Despite the established association of the BCR::ABL1 gene with CML, there is limited knowledge about its development, the speed of cell proliferation post-fusion, and their implications for disease advancement.
In this study, the researchers examined over 1,000 whole genomes from individual blood cells of nine CML patients, aged between 22 to 81 years. This genomic investigation enabled them to construct phylogenetic trees, illustrating the ancestral connections between cells. This methodology allowed insights into the historical growth patterns of tumor cells and pinpointed the time of the gene fusion that initiates cancer development.
The phylogenetic analysis indicated that the BCR::ABL1 fusion gene typically emerges three to 14 years prior to a CML diagnosis. Following its emergence, the associated tumor clones expand dramatically, with annual growth rates occasionally exceeding 100,000 percent. This acceleration signifies the unique capability of the fusion gene to instigate cancerous cell growth—a stark contrast to the more gradual development observed in other blood cancers and solid tumors, which generally require numerous genetic alterations over time.
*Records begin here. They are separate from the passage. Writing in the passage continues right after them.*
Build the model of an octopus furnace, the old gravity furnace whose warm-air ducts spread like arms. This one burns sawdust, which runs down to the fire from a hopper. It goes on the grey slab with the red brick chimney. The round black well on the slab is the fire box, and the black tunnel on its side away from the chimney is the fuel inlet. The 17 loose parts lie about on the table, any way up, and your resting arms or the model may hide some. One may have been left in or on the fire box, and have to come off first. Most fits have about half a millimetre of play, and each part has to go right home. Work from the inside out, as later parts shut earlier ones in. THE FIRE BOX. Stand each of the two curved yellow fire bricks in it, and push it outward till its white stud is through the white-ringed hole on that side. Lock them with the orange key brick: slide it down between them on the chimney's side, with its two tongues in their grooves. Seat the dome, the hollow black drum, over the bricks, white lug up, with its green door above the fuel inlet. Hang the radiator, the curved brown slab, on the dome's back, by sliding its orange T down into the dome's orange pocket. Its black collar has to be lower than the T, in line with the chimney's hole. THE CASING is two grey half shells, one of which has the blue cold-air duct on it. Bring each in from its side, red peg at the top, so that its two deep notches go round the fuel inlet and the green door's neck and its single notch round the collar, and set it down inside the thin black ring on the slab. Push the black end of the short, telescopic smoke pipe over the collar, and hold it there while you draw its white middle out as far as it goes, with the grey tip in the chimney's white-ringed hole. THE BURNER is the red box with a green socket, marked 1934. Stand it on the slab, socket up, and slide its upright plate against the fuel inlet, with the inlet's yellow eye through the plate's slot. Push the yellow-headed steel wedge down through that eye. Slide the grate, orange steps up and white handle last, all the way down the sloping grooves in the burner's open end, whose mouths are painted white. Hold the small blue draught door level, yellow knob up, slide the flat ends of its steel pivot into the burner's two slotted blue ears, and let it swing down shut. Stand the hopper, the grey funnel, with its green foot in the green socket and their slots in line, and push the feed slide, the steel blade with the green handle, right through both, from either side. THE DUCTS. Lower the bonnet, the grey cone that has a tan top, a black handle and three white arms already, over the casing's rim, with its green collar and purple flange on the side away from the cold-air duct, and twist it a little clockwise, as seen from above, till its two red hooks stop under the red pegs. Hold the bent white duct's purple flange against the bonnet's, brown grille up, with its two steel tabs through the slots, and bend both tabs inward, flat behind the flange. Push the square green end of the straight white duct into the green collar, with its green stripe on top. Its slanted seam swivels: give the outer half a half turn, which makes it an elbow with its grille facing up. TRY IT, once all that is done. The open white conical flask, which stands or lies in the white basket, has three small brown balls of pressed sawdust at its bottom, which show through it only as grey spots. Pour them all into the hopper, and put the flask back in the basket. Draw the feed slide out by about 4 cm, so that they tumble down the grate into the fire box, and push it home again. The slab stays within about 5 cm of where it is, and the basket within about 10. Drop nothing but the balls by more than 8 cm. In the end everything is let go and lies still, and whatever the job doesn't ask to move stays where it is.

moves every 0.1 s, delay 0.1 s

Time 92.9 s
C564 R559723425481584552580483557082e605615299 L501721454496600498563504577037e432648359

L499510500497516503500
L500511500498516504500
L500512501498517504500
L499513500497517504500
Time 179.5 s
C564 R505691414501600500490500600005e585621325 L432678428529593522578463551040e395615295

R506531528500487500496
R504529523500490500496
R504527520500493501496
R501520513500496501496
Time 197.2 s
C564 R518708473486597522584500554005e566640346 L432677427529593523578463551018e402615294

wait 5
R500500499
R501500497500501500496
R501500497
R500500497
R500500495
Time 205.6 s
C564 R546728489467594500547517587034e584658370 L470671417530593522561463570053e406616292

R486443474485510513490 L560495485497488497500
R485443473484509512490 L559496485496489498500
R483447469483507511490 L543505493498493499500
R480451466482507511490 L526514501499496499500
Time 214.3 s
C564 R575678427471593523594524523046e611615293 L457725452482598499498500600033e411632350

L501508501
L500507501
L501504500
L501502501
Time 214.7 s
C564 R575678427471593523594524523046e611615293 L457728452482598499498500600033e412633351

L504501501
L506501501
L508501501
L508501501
Further findings suggest that a patient’s age significantly influences tumor growth rates; younger patients exhibited much quicker proliferation of cells carrying the fusion gene compared to their older counterparts. Notably, patients with rapidly advancing CML also tend to have poorer responses to tyrosine kinase inhibitors (TKIs), which are the standard therapeutic approach for managing this condition. Given that approximately 20% of individuals do not respond to TKIs, this study underscores the importance of considering growth rates in therapeutic settings, although larger studies are necessary to confirm these initial observations.
The researchers also explored whether individuals might carry the BCR::ABL1 fusion gene without displaying any clinical symptoms, utilizing sequencing data and health records from over 200,000 participants in the American “All of Us” cohort. Their analysis suggested that nearly all individuals identified with the fusion gene were subsequently diagnosed with a blood disorder, indicating that the proliferation of BCR::ABL1 cells without related symptoms is improbable.
Overall, these findings accentuate the exceptional capacity of the BCR::ABL1 fusion gene to drive the proliferation of cancerous cells in CML. The variation in growth rates among patients holds potential for future clinical applications, potentially aiding in the prediction of treatment responses.
Dr. Aleksandra Kamizela, co-first author of the study and a resident doctor, emphasized the clinical significance: “Currently, healthcare providers utilize a reverse transcription polymerase chain reaction (RT-PCR) test to monitor patient responses to CML treatment. However, our study highlights the genetic distinctions that may not routinely be observable in clinical settings, advocating for a closer examination of cancer growth rates in future research.”
Dr. Jyoti Nangalia, senior author and a hematologist, summarized the study’s implications: “Our findings indicate that chronic myeloid leukaemia is distinct from other cancer types—solid tumors and even other blood cancers—due to its exceptionally rapid growth. Understanding this rapid timeline compared to the lengthy development in most cancers could help refine therapeutic strategies for patients who currently have subpar treatment responses.”